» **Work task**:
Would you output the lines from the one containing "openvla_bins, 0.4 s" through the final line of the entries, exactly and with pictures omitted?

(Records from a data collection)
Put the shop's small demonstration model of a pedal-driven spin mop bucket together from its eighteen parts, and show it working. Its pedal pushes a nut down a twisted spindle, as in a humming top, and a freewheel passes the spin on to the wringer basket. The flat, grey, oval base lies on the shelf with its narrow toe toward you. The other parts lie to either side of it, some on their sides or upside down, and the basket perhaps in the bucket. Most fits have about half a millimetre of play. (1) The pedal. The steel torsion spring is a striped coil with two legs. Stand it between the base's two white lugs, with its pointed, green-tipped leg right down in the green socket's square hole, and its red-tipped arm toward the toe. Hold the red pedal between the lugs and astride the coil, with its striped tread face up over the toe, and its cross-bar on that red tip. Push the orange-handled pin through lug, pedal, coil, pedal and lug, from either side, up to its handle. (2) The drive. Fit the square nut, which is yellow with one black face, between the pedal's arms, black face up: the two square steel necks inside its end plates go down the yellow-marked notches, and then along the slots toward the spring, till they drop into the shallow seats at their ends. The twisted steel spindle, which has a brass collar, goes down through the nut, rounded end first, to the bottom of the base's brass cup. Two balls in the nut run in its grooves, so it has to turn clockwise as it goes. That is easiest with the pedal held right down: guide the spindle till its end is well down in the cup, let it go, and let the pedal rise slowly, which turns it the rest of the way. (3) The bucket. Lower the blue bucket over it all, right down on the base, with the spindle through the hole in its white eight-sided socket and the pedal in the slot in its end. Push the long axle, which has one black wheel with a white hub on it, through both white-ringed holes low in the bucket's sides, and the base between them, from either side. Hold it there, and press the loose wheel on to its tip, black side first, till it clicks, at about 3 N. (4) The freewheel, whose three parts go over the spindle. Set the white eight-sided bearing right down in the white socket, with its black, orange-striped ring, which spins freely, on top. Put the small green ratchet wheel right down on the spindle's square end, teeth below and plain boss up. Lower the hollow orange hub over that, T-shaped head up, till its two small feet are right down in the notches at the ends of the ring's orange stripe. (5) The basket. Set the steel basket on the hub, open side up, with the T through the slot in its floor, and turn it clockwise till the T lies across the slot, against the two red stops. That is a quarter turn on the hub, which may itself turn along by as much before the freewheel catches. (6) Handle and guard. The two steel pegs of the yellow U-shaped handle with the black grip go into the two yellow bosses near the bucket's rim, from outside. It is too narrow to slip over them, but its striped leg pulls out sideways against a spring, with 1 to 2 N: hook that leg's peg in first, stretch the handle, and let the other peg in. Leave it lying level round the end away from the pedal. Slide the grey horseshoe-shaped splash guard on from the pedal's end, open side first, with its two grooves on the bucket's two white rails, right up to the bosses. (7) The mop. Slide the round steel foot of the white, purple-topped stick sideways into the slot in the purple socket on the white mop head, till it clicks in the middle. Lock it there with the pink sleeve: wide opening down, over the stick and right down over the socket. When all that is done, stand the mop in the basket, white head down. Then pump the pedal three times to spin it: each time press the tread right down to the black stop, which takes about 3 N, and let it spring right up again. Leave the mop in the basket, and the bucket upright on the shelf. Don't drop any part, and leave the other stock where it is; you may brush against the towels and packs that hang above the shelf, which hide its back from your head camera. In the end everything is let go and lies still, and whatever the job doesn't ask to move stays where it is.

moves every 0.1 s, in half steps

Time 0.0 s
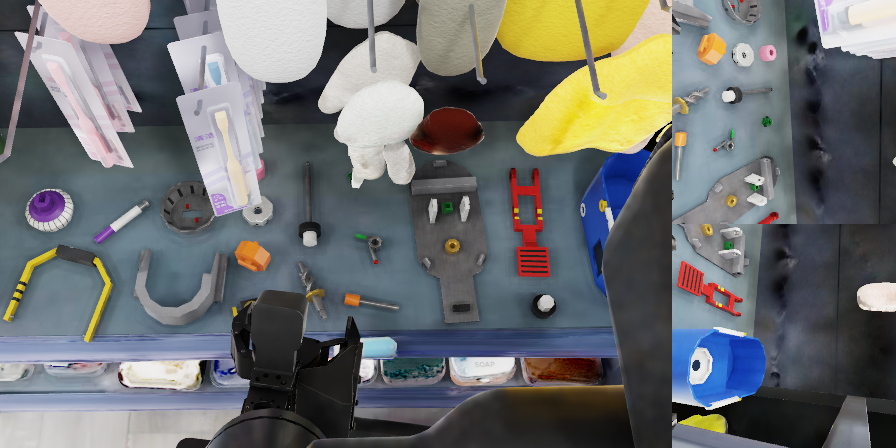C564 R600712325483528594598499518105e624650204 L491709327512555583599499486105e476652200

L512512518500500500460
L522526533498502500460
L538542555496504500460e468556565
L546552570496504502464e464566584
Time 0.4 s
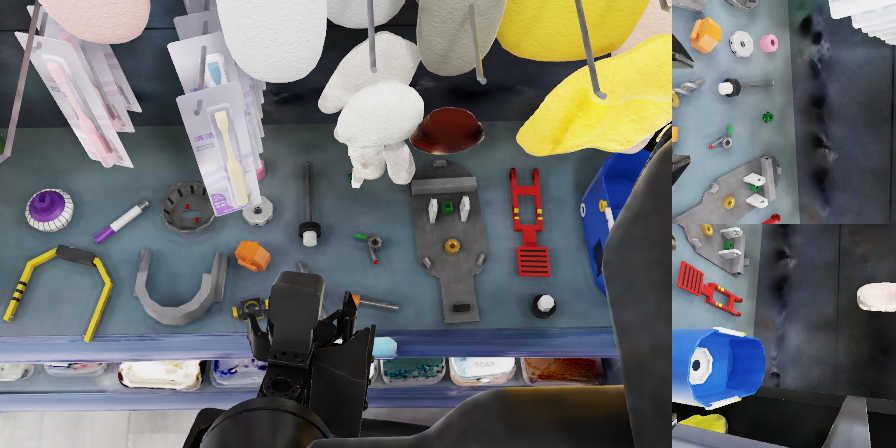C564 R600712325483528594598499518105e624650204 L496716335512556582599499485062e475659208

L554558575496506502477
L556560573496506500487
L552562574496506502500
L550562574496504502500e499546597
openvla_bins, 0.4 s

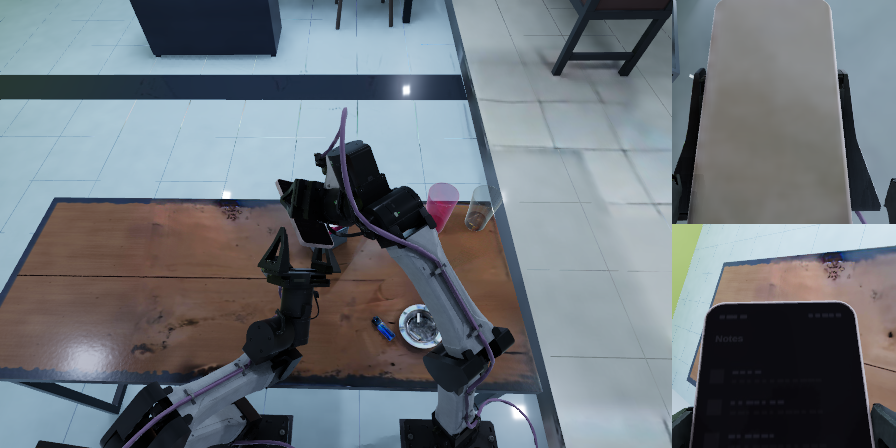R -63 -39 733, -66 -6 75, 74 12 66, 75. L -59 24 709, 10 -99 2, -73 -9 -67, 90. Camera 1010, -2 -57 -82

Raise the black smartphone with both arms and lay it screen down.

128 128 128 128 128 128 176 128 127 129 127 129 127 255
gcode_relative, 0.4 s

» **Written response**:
openvla_bins, 0.4 s

R -63 -39 733, -66 -6 75, 74 12 66, 75. L -59 24 709, 10 -99 2, -73 -9 -67, 90. Camera 1010, -2 -57 -82

Raise the black smartphone with both arms and lay it screen down.

128 128 128 128 128 128 176 128 127 129 127 129 127 255
gcode_relative, 0.4 s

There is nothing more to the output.